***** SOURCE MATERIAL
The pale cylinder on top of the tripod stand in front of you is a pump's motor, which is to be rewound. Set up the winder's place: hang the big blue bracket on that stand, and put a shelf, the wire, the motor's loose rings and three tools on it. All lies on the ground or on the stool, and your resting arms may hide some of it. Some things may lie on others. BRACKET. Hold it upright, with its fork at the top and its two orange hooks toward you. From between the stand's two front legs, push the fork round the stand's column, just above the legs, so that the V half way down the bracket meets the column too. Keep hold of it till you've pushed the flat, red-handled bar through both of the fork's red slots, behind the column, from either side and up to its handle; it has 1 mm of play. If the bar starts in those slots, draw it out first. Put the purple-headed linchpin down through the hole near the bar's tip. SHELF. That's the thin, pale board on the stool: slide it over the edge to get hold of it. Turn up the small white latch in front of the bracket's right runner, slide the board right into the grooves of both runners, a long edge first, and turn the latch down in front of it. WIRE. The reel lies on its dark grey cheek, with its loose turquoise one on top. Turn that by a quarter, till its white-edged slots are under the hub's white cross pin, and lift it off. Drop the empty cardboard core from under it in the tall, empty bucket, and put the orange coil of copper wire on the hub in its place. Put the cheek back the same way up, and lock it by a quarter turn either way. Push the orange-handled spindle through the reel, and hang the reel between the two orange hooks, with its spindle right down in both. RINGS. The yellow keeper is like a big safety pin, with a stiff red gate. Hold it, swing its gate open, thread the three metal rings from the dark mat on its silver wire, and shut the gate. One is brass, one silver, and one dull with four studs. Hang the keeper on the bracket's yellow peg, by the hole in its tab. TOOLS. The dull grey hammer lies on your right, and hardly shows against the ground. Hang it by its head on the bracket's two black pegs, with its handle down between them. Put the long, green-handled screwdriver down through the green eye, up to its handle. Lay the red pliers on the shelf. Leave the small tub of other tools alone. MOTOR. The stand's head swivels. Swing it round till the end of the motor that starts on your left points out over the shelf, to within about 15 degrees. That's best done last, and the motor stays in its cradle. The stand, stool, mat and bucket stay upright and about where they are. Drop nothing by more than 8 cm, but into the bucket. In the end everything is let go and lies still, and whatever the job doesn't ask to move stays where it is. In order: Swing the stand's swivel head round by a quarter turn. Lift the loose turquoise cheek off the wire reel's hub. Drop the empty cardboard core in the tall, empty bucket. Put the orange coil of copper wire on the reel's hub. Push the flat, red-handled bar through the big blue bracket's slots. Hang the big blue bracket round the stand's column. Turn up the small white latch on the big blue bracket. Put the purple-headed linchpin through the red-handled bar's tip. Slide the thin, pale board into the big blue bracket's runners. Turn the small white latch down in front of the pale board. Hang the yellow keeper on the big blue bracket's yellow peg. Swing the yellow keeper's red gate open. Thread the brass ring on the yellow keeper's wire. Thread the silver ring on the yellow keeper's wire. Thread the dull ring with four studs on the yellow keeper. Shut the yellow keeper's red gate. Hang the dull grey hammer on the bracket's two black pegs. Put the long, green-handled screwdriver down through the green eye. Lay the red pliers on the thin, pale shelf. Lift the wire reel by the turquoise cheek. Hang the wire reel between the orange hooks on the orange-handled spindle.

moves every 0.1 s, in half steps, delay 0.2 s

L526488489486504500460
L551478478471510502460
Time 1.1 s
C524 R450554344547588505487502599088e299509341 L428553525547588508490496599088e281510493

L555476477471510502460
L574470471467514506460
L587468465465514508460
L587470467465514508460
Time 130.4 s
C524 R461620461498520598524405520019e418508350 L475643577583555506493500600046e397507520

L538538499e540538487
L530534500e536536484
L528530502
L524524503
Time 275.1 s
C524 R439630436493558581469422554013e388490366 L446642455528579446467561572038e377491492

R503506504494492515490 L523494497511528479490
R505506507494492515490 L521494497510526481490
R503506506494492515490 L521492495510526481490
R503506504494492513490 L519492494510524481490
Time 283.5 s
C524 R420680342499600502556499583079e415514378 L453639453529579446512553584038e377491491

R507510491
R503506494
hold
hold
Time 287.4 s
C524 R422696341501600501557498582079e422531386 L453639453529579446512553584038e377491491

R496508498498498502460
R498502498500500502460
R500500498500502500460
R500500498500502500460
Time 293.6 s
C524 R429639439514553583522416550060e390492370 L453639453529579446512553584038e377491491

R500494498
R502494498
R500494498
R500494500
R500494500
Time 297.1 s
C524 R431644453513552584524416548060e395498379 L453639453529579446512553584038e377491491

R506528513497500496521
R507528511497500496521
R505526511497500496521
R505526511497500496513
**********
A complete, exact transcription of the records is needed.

The pale cylinder on top of the tripod stand in front of you is a pump's motor, which is to be rewound. Set up the winder's place: hang the big blue bracket on that stand, and put a shelf, the wire, the motor's loose rings and three tools on it. All lies on the ground or on the stool, and your resting arms may hide some of it. Some things may lie on others. BRACKET. Hold it upright, with its fork at the top and its two orange hooks toward you. From between the stand's two front legs, push the fork round the stand's column, just above the legs, so that the V half way down the bracket meets the column too. Keep hold of it till you've pushed the flat, red-handled bar through both of the fork's red slots, behind the column, from either side and up to its handle; it has 1 mm of play. If the bar starts in those slots, draw it out first. Put the purple-headed linchpin down through the hole near the bar's tip. SHELF. That's the thin, pale board on the stool: slide it over the edge to get hold of it. Turn up the small white latch in front of the bracket's right runner, slide the board right into the grooves of both runners, a long edge first, and turn the latch down in front of it. WIRE. The reel lies on its dark grey cheek, with its loose turquoise one on top. Turn that by a quarter, till its white-edged slots are under the hub's white cross pin, and lift it off. Drop the empty cardboard core from under it in the tall, empty bucket, and put the orange coil of copper wire on the hub in its place. Put the cheek back the same way up, and lock it by a quarter turn either way. Push the orange-handled spindle through the reel, and hang the reel between the two orange hooks, with its spindle right down in both. RINGS. The yellow keeper is like a big safety pin, with a stiff red gate. Hold it, swing its gate open, thread the three metal rings from the dark mat on its silver wire, and shut the gate. One is brass, one silver, and one dull with four studs. Hang the keeper on the bracket's yellow peg, by the hole in its tab. TOOLS. The dull grey hammer lies on your right, and hardly shows against the ground. Hang it by its head on the bracket's two black pegs, with its handle down between them. Put the long, green-handled screwdriver down through the green eye, up to its handle. Lay the red pliers on the shelf. Leave the small tub of other tools alone. MOTOR. The stand's head swivels. Swing it round till the end of the motor that starts on your left points out over the shelf, to within about 15 degrees. That's best done last, and the motor stays in its cradle. The stand, stool, mat and bucket stay upright and about where they are. Drop nothing by more than 8 cm, but into the bucket. In the end everything is let go and lies still, and whatever the job doesn't ask to move stays where it is. In order: Swing the stand's swivel head round by a quarter turn. Lift the loose turquoise cheek off the wire reel's hub. Drop the empty cardboard core in the tall, empty bucket. Put the orange coil of copper wire on the reel's hub. Push the flat, red-handled bar through the big blue bracket's slots. Hang the big blue bracket round the stand's column. Turn up the small white latch on the big blue bracket. Put the purple-headed linchpin through the red-handled bar's tip. Slide the thin, pale board into the big blue bracket's runners. Turn the small white latch down in front of the pale board. Hang the yellow keeper on the big blue bracket's yellow peg. Swing the yellow keeper's red gate open. Thread the brass ring on the yellow keeper's wire. Thread the silver ring on the yellow keeper's wire. Thread the dull ring with four studs on the yellow keeper. Shut the yellow keeper's red gate. Hang the dull grey hammer on the bracket's two black pegs. Put the long, green-handled screwdriver down through the green eye. Lay the red pliers on the thin, pale shelf. Lift the wire reel by the turquoise cheek. Hang the wire reel between the orange hooks on the orange-handled spindle.

moves every 0.1 s, in half steps, delay 0.2 s

L526488489486504500460
L551478478471510502460
Time 1.1 s
C524 R450554344547588505487502599088e299509341 L428553525547588508490496599088e281510493

L555476477471510502460
L574470471467514506460
L587468465465514508460
L587470467465514508460
Time 130.4 s
C524 R461620461498520598524405520019e418508350 L475643577583555506493500600046e397507520

L538538499e540538487
L530534500e536536484
L528530502
L524524503
Time 275.1 s
C524 R439630436493558581469422554013e388490366 L446642455528579446467561572038e377491492

R503506504494492515490 L523494497511528479490
R505506507494492515490 L521494497510526481490
R503506506494492515490 L521492495510526481490
R503506504494492513490 L519492494510524481490
Time 283.5 s
C524 R420680342499600502556499583079e415514378 L453639453529579446512553584038e377491491

R507510491
R503506494
hold
hold
Time 287.4 s
C524 R422696341501600501557498582079e422531386 L453639453529579446512553584038e377491491

R496508498498498502460
R498502498500500502460
R500500498500502500460
R500500498500502500460
Time 293.6 s
C524 R429639439514553583522416550060e390492370 L453639453529579446512553584038e377491491

R500494498
R502494498
R500494498
R500494500
R500494500
Time 297.1 s
C524 R431644453513552584524416548060e395498379 L453639453529579446512553584038e377491491

R506528513497500496521
R507528511497500496521
R505526511497500496521
R505526511497500496513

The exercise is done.